Let $ u = x $ and $ v = f ( x ) $, so that $ \mathrm d u = \mathrm d x $ and $ \mathrm d v = \frac 1 { x ^ 2 } \, \mathrm d x $.

$$ \int x \cdot \frac 1 { x ^ 2 } \, \mathrm d x = x \cdot f ( x ) - \int f ( x ) \, \mathrm d x = \ln x + C _ 1 \text ; $$ $$ \implies x \cdot \frac { f ( 1 ) } x - \int \frac { f ( 1 ) } x \, \mathrm d x = \ln x + C _ 1 \text ; $$ $$ \implies f ( 1 ) - f ( 1 ) \left ( \ln x + C _ 2 \right ) = \ln x + C _ 1 \text ; $$ $$ \implies \bigl ( f ( 1 ) + 1 \bigr ) \ln x = f ( 1 ) ( 1 - C _ 2 ) - C _ 1 \text . $$

The right side is a constant. The left side must also be a constant. $$ \implies f ( 1 ) + 1 = 0 \implies f ( 1 ) = - 1 \text . $$

Finally, we get $$ f ( x ) = - \frac 1 x \text ; $$ $$ \int \frac 1 { x ^ 2 } \, \mathrm d x = - \frac 1 x + C \text . $$

Remark 1.

My goal was to find antiderivative of $ \frac 1 { x ^ 2 } $. Because, $$ \int \frac 1 { x ^ 2 } \, \mathrm d x = \text {antiderivative of } \frac 1 { x ^ 2 } + \text{constant.} $$ In short, the function $ f ( x ) $ was an antiderivative.

Remark 2.

Initially $ a $ is a constant. However, it covers all real numbers except zero. Therefore, I replaced it with the variable $ x $.

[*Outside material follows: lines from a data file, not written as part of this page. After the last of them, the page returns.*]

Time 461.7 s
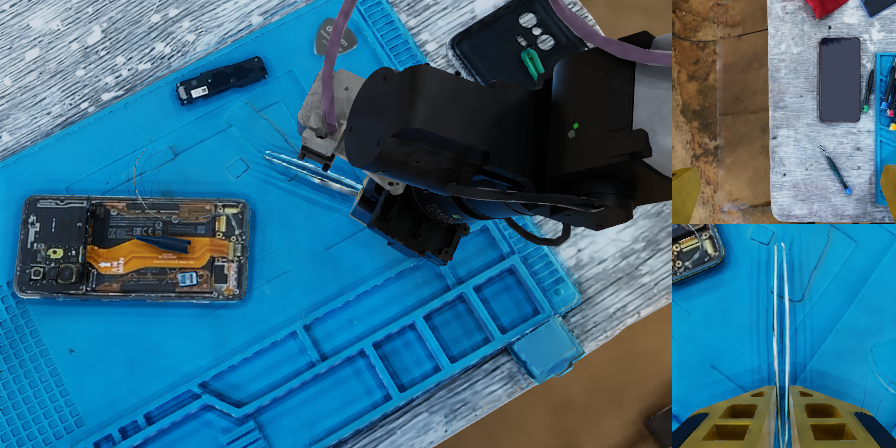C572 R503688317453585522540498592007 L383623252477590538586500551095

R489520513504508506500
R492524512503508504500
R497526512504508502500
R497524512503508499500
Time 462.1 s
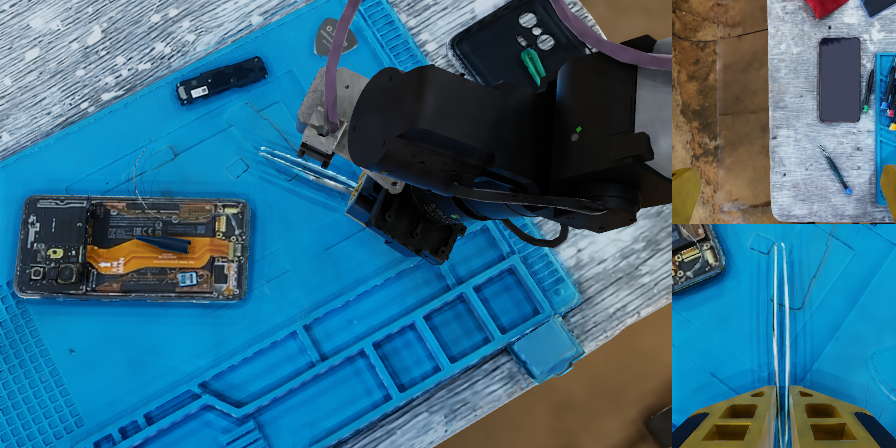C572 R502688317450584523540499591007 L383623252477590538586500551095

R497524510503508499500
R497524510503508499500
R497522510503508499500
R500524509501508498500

How much of my work does math allow? Is the method I am using a nonsense? Otherwise, can the errors it contains be corrected?

Answer 1

Task

To prove that if $f :(0,\infty) \to \mathbb R$ is a function which satisfies $f(1) = -1$ and for every $x,y>0$, $f(y)-f(x) = \int_{x}^y \frac{dt}{t^2}$, then $f(x) = \frac{-1}{x}$ for all $x$. We use monotonicity of the integral and the change of variables formula, but do not use FTC.

Idea

• Create a functional equation for $f$ using a change of variables.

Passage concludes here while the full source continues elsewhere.